Adjusting for Misreporting in Count Data (306502)James Hardin, University of South Carolina
James Hussey, University of South Carolina
*Gelareh Rahimi, Carle Foundation Hospital
Mindi Spencer, University of South Carolina
Feifei Xiao, University of South Carolina
Keywords: Count regression, Underreporting, Overreporting, Misreporting, Simulated Likelihood
Any counting system is prone to reporting errors including underreporting and overreporting. Ignoring the misreporting pattern in count data can give rise to bias in the estimation of Poisson regression model parameters. We assumed that observed counts are the result of two consecutive processes and developed a model applicable to potentially misreported data where the true unobserved counts follows either Poisson or Generalized Poisson distribution.
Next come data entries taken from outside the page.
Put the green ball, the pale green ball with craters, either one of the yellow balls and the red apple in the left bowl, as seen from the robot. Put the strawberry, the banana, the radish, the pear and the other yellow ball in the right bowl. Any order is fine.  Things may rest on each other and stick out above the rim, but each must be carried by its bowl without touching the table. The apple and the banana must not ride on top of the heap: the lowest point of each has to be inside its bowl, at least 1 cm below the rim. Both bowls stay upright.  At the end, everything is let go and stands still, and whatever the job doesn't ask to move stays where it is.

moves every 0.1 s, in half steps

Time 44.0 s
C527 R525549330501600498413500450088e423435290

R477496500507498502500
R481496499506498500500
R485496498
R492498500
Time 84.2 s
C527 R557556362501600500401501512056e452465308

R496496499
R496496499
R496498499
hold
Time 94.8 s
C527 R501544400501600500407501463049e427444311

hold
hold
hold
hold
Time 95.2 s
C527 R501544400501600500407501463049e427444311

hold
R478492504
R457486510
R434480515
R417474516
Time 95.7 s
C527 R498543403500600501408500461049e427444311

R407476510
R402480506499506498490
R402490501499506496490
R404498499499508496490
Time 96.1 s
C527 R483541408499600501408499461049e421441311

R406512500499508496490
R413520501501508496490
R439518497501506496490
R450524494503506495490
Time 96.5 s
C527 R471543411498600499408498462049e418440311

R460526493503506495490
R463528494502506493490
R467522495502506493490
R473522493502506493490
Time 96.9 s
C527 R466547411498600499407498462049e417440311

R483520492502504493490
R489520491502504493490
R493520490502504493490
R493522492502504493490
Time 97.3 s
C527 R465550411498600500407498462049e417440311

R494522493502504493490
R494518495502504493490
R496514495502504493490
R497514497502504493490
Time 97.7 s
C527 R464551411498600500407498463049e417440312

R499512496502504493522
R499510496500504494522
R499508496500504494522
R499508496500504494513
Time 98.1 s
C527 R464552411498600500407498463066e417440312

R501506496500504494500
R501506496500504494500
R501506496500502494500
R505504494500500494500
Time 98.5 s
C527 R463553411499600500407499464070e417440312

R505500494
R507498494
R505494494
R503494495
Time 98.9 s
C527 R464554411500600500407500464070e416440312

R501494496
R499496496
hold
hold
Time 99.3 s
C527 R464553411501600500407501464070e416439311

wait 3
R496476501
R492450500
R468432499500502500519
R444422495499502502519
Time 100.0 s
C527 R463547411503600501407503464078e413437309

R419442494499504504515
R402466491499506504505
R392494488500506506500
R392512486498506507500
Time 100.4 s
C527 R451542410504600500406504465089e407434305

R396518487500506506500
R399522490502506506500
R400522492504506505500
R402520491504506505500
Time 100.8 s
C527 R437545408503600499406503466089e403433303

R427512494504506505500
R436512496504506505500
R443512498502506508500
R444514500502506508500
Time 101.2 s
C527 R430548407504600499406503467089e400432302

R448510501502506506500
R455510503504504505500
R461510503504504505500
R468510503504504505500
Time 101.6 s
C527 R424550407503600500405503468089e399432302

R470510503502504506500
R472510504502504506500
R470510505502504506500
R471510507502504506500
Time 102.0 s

We applied the proposed model to the data from the EBAN study to see whether an intervention could be effective in lowering rate of unprotected intercourse acts within HIV-serodiscordant couples and whether there exists a pattern of underreporting/overreporting in individuals’ responses. The results confirmed that younger people and those with concurrent partners are more likely to underreport their high-risk sexual behavior while living with study partner, found to be correlated with a pattern of overreporting. The proposed models adjust for overreporting and underreporting at the same time. In addition, our approach allows users to specify the individual characteristics that contribute to misreporting.